Que revoluções fará a geração do coronavírus?


O que têm em comum Alexander Hamilton, pai fundador dos EUA, e Maximilien Robespierre, líder do terror na República Francesa? A resposta é que nasceram ambos pouco antes ou pouco depois do Grande Terramoto de Lisboa em 1755.

Será por acaso que a geração nascida com a catástrofe de 1755 se tornou — embora de maneiras muito diferentes nos dois casos mencionados acima — numa geração revolucionária? Talvez não.

Uma explicação plausível seria a seguinte. No tempo dos pais deles, o contrato político do absolutismo afirmava mais ou menos o seguinte:
-o estado ideal das coisas é aquele em que o Rei é rei absoluto pela Graça de Deus, e que o súbdito obedece ao Rei como forma de obedecer a Deus. 

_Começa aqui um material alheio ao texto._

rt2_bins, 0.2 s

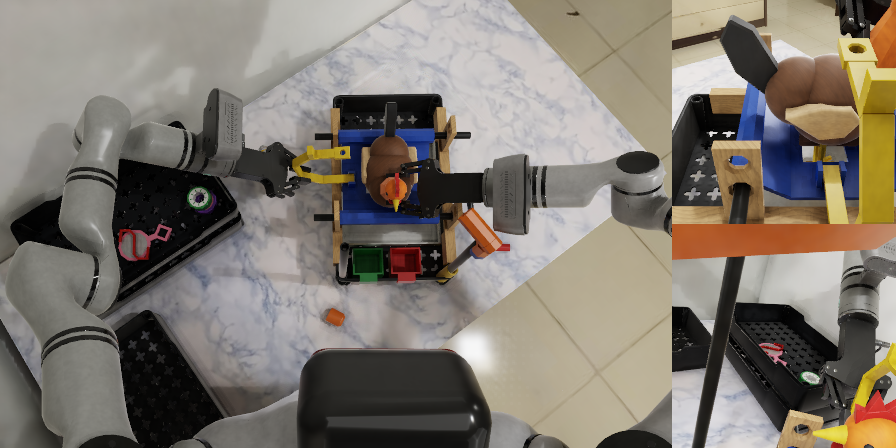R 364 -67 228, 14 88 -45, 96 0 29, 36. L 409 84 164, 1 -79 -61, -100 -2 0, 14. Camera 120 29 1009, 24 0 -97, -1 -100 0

O Grande Terramoto de 1755 foi decisivo para que se tornasse dominante a ideia de que Deus, afinal, não enviava catástrofes para castigar os humanos. Os próprios defensores mais acérrimos do absolutismo, como em Portugal o Marquês de Pombal, tiraram Deus da equação do terramoto como forma de proteger o Rei de insinuações de ser ele o destinatário do suposto castigo divino. Mas não se aperceberam de que estavam a deixar entreaberta uma porta que a geração de Hamilton e Robespierre acabou por abrir de rompante: se Deus não tinha estado lá para castigar o reino, então poderia concluir-se que Deus também não tinha estado lá para fazer do Rei um monarca absoluto.

Em conclusão, se o Grande Terramoto tirou Deus da equação, os filhos do Grande Terramoto, nos EUA e em França, tiraram da equação os reis.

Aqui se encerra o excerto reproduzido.